Molecular characterization of advanced muscle invasive bladder cancer (MIBC): Comparison of low-input targeted RNA sequencing (RNAseq) strategies.

Abstract

564 Background: 5-year survival for advanced MIBC is poor (~5%), but newer targeted agents (e.g., PD-1/PD-L1 or FGFR) have improved survival over traditional chemotherapy. To better select patients suited for targeted therapies, molecular characterization is more important than ever. The following study compares RNAseq using two low-RNA-input methods (SureSelect hybridization-capture and AmpliSeq PCR amplification, using 200 ng and 10 ng extracted RNA, respectively), as part of a retrospective study of advanced MIBC patients treated with anti-PD-1/PD-L1 therapy (Mayhew et al, 2019 ASCO). RNAseq results, including correlation between methods and molecular subtype agreement are presented herein. Methods: RNA extracts from 24 representative FFPE MIBC tumor samples were analyzed using SureSelect XT RNA (Agilent) and AmpliSeq transcriptome (Illumina) by NovaSeq6000 paired end sequencing. Samples were split between 4 molecular subtypes using the GeneCentric 60-gene MIBC nearest centroid subtyper (n = 6/subtype; luminal, luminal infiltrated, basal, basal infiltrated) (Mayhew et al, 2019 ASCO). Pearson correlation analysis was performed for all genes, as well as the 60 suptyper genes. Expression subtype calls were compared using RNAseq data obtained from both sequencing methods. Results: Of 58,000 genes queried (GrCH38.v22), 27,671 (55%) were found using both methods and 13,992 (28%) were not found using either method. 15,575 unique genes were found using SureSelect and 1,149 unique genes were found using AmpliSeq.
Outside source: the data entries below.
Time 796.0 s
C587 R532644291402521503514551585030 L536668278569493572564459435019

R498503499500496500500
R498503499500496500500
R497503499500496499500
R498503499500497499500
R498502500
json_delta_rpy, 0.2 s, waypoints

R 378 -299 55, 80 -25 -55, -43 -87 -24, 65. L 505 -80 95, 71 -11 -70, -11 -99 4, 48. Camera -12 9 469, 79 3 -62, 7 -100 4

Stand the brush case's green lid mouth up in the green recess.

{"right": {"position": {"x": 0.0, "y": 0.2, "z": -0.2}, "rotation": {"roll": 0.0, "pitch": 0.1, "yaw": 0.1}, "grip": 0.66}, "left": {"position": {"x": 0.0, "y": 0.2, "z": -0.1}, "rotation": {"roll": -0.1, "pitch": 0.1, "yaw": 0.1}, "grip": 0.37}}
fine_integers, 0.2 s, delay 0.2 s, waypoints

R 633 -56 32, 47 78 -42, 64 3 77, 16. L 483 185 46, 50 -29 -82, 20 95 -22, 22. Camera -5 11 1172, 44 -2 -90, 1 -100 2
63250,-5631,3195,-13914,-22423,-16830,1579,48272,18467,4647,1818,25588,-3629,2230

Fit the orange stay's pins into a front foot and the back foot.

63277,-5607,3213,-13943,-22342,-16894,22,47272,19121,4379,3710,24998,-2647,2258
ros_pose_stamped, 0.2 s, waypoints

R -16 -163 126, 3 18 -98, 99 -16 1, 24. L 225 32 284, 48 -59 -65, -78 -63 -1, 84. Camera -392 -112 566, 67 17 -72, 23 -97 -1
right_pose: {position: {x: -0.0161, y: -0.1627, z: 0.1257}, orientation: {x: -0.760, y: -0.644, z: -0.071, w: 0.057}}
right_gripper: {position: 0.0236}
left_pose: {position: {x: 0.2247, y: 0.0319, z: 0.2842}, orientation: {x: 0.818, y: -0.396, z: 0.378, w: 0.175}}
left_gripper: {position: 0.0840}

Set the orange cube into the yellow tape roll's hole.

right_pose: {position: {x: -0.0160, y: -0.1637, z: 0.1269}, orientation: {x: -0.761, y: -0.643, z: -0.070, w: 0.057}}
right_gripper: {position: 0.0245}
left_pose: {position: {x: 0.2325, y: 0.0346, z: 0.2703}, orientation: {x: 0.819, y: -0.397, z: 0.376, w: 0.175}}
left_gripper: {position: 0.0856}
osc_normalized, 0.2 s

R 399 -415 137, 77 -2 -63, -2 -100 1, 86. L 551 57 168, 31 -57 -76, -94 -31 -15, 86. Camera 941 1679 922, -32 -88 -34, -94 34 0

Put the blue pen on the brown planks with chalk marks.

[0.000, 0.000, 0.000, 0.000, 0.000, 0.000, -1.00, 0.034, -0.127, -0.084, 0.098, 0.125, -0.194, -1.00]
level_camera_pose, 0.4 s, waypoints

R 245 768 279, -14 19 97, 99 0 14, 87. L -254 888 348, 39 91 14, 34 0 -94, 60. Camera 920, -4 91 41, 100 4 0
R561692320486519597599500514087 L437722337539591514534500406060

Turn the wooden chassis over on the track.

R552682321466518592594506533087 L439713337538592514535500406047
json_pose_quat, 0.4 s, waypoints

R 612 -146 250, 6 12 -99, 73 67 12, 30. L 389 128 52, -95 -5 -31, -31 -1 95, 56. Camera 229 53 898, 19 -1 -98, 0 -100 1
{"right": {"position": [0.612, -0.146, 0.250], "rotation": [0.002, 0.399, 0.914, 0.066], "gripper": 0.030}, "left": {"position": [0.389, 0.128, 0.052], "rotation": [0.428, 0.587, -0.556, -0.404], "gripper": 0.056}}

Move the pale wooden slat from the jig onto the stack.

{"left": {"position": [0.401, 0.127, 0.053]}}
The two methods were well correlated: median of 0.87 (0.73-0.89) overall and 0.80 (0.54-0.86) for the 60 subtyper genes. 22 of the 24 samples (92%) had congruent subtype calls using the 60-gene MIBC subtyper; one luminal-infiltrated called basal and one basal called basal-infiltrated. Conclusions: This study demonstrated comparable RNAseq analysis using two low-input FFPE-compatible methods. Using AmpliSeq, MIBC tumors were able to be molecularly characterized, including subtype analysis, with only 1/20th of the extracted RNA needed for SureSelect. Further validation of AmpliSeq methodology in MIBC and other tumor types is warranted.